Tutors and students want the same thing: higher scores. But they disagree about how to get there. Students want to get every question right. Tutors want information. And this usually means that we want students to get a lot of questions wrong.
As I mentioned in The Great Candy Hunt, we have a search problem. The student doesn’t know what’s on the test. The tutor doesn’t know what a student knows. So you have to work together to find high-value questions – the ones that show up a lot on real tests, that the student hasn’t mastered yet, but could learn fairly easily.
But how do you find these questions? Conversations can provide clues, but nothing is more informative than a wrong answer. When a student answers “8/5” to the question “What is the slope of a line perpendicular to 8x + 5y = 7?,” I know a lot more than I would if she told me she wasn’t comfortable with the concept of slope. Once I know she needs help with this specific variation, I can teach it very quickly, and it won’t take much work for her to maintain it. But I have to know she needs help with it.
So we actually want students to miss a lot of questions. And this raises an interesting puzzle: if students didn’t mind getting questions wrong, what would be the optimal percent correct on a homework assignment? Not 100% – then they wouldn’t find many new ones. Not 0% either – that would mean they weren’t keeping the recently-learned questions fresh. Paradoxically, the more talented the student, the lower the optimal percentage, because they don’t need as many repetitions to reinforce previously learned material. Whatever number you think is best (most tutors fell between 50-70% when I ran a poll earlier this year), it’s certainly much lower than the percentage students are used to on tests in school, which is at least 85% in most classes.
In any case, my puzzle is irrelevant, because students hate getting questions wrong. They don’t like the feeling, first of all. But they find the rest of the process unpleasant too: dwelling on why the mistake happened, running through various ways to prevent it, then having to practice this same question type in various forms multiple times so that they don’t miss it again. A wrong answer basically equals ‘low score’ and ‘more work,’ both of which are unappealing.

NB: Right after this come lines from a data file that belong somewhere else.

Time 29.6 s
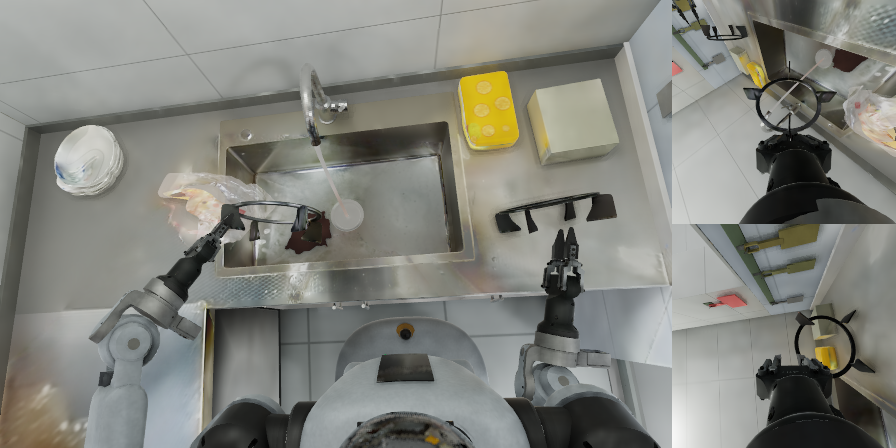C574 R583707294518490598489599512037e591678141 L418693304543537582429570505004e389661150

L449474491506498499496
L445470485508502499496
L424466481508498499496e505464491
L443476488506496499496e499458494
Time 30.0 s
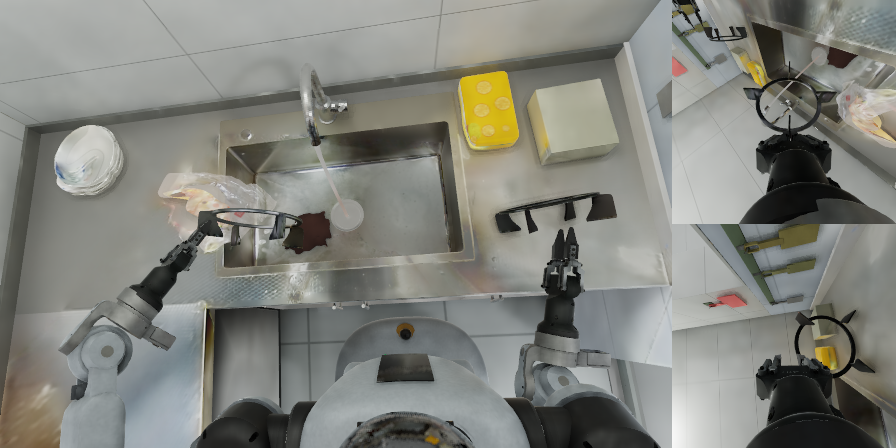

And yet, wrong answers are the key to improvement! You can’t correct errors if you don’t know they exist. But if you do find them, then you can correct them. And there aren’t that many question types on these tests. The same skills show up over and over. In fact, they have to – otherwise, it wouldn’t be a standardized test. If you methodically seek out these errors, neutralizing them one by one, the testmakers will eventually run out of questions that surprise you.
Getting students to understand this, to be excited about this, is yet another strange but incredibly important aspect of tutoring. It’s not content. It’s not a test-taking strategy. It’s not a motivational speech. But the students who improve the most are the ones who learn to get excited by mistakes. They ask about questions they guessed on, even if they got them right. They star questions on Mathchops, so that they can come back to them. They read explanations on questions that took longer than usual, to see if there is a better solution. They want to practice with the hardest tests, and to redo the hardest questions from old tests.

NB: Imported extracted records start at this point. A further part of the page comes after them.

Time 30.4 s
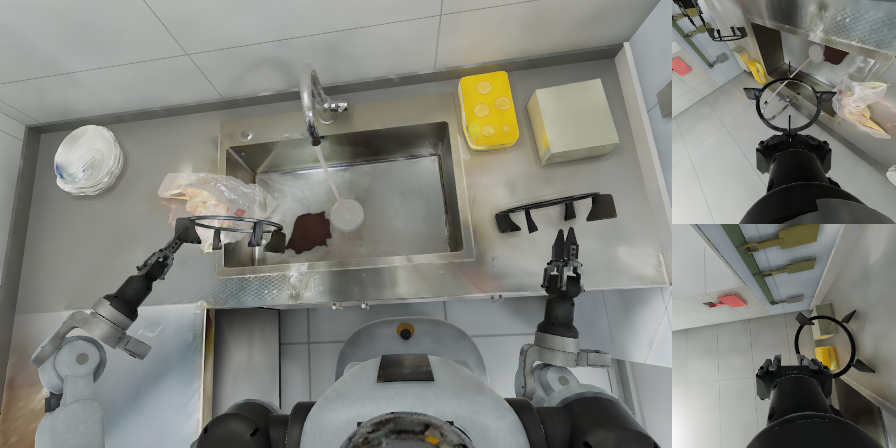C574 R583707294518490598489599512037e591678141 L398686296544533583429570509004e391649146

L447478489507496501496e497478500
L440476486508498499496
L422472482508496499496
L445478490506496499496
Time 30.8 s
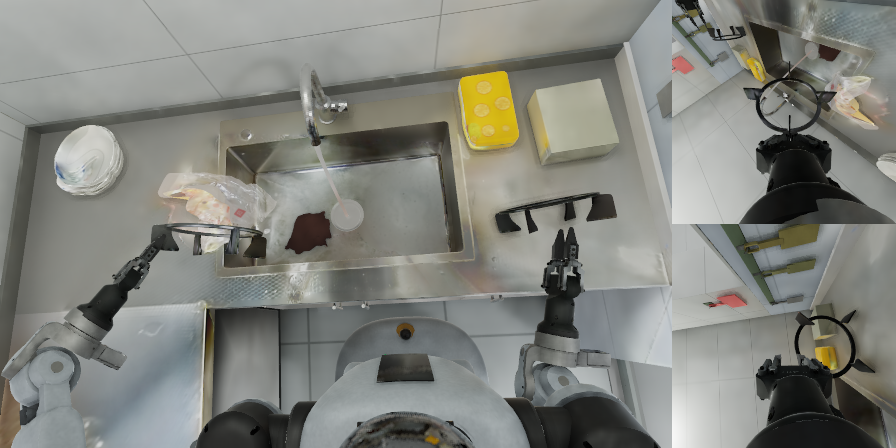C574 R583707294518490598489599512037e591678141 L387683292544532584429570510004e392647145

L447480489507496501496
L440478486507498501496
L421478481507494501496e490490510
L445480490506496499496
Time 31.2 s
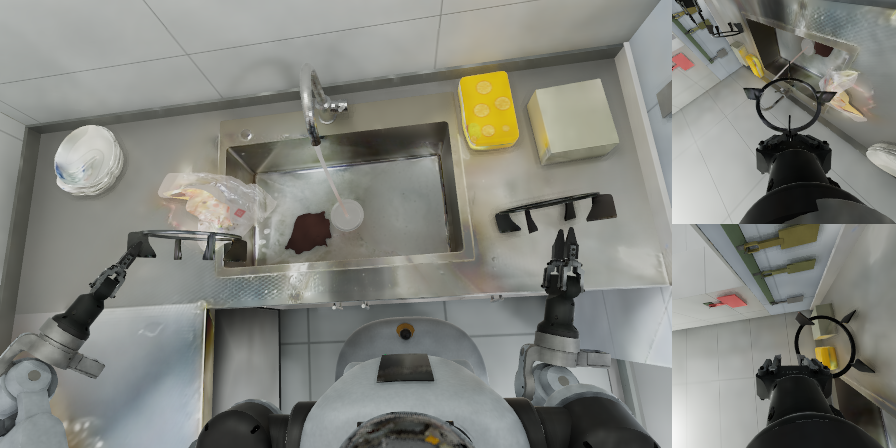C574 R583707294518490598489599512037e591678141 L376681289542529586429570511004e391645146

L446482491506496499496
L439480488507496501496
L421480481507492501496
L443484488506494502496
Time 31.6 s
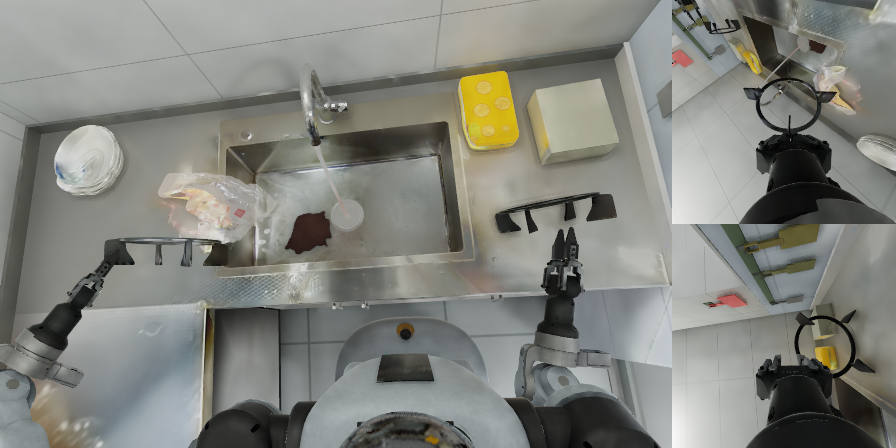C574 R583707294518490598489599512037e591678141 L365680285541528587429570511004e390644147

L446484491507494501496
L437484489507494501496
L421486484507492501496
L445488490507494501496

How do you help students reach this state? I won’t pretend that all of my students get there, but here are some things that have helped:
Never get frustrated by wrong answers. In fact, you should be excited if you’re seeing a new mistake from the student.
Explain your assignments. Why should they do it? Share your vision frequently, so that students can see for themselves how they’ll reach their goals.

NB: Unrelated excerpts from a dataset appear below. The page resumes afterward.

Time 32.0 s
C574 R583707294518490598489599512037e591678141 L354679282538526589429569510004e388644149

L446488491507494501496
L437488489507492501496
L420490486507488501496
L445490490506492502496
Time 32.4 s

Make the homework as efficient as possible. Students hate busywork. Nothing kills motivation like irrelevant questions.
Celebrate small victories. For example, let’s say they missed a question a few times on Mathchops, then started getting right, and then a version of it showed up on their practice test and they got that one right too. That’s a win! Make sure they realize that their hard work paid off.
Don’t lecture just because they got something wrong. Small mistakes happen. If they understand it, move on. Nobody (especially a teenager) wants to hear you go on and on about a mistake they already fixed.
Please add your own in the comments below!
This is what I tell my students. I prep them with "I'm hoping to get some great wrong answer here" before getting into the challenging problems. Then I congratulate them on helping by getting some wrong allowing for a great teaching moment.